Check if Block is null before executing? (macros)

Discussion in 'iOS Programming' started by ArtOfWarfare, May 20, 2014.

  1. ArtOfWarfare macrumors G3


    Nov 26, 2007
    If you attempt to run a null block, your program crashes, so you need to wrap it in a check if it's null, like so:

    if (block != nil) {
    I had a lot of different spots where I needed to do this kind of thing, so I ended up writing this macro:

    #define CHECK_NULL_EXEC_BLOCK(BLOCK, ...) if (BLOCK != nil) BLOCK(__VA_ARGS__)
    And you use it like:

    CHECK_NULL_EXEC_BLOCK(block, arg);
    My questions are:

    Does anyone see a problem with my macro? Is there some way it can be improved? I think it may not work with blocks which take no arguments at all - what's the best way I can modify it to handle that?
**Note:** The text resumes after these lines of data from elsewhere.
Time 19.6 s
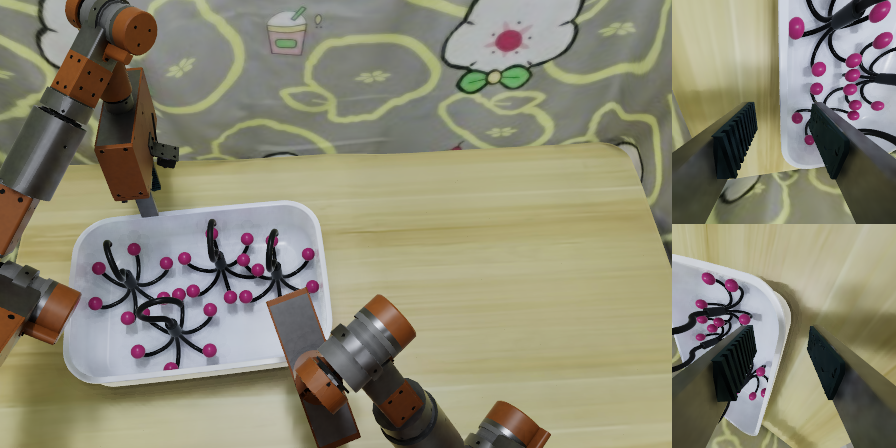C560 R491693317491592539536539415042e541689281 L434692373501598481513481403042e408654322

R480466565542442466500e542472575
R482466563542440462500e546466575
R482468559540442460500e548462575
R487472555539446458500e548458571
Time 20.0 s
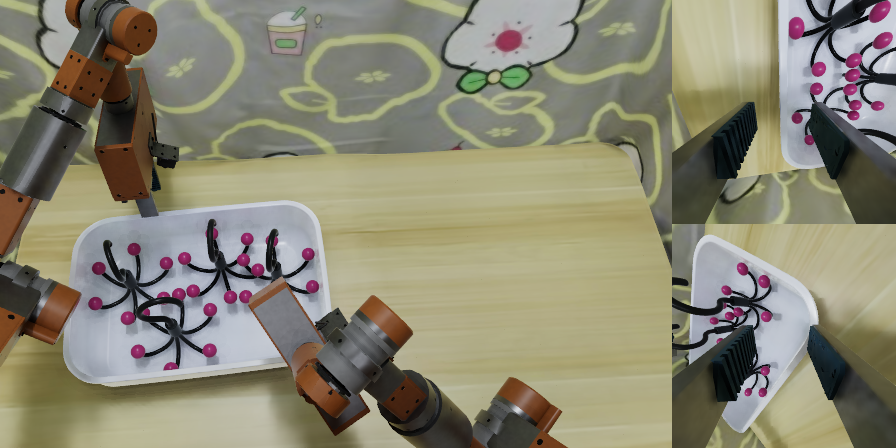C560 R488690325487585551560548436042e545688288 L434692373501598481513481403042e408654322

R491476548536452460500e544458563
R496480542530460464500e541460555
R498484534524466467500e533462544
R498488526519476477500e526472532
    Also, as some of you may be aware, I hate macros in C. They're not hygienic and lead to extremely frustrating to debug situations. But I don't think there's a way to write this without a macro... unless someone can think of that I didn't.
  2. chown33 macrumors 604

    Aug 9, 2009
    Sailing beyond the sunset
  3. ArtOfWarfare thread starter macrumors G3


    Nov 26, 2007
    What is the significance of making it a static inline function as opposed to an ordinary function?
  4. MeFromHere macrumors 6502

    Oct 11, 2012
    "inline" should be clear; the compiler may put the function's body in the calling code instead of making a call to a real function. The program is (probably) faster and (probably) bigger when you use inline. This corresponds closely to the effect of the macro.
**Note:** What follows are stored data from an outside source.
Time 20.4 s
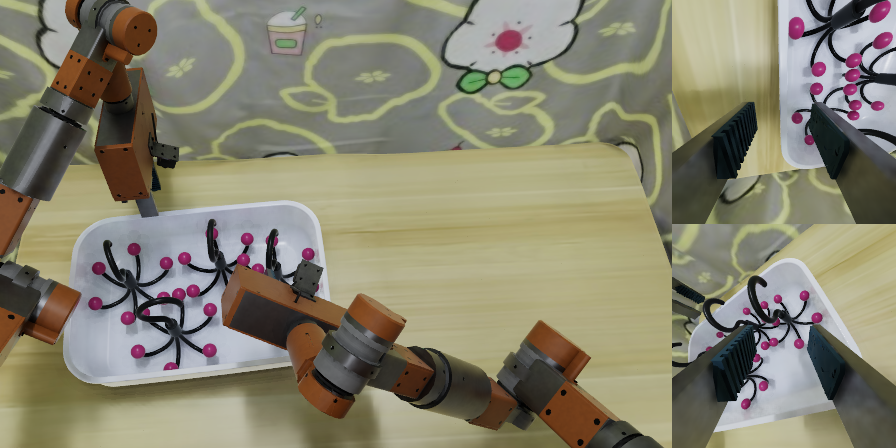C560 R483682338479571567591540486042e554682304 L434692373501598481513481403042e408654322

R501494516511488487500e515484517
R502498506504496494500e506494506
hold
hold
    "static" essentially hides the function definition from the linker, so its scope is only the file.
  5. subsonix macrumors 68040

    Feb 2, 2008
    Here's some ideas for improvement, wether you agree it is or not is another matter. I tend to go for something simpler, like yourself for these. You could wrap the pointer in a parenthesis, not that it should ever be anything but a pointer but still.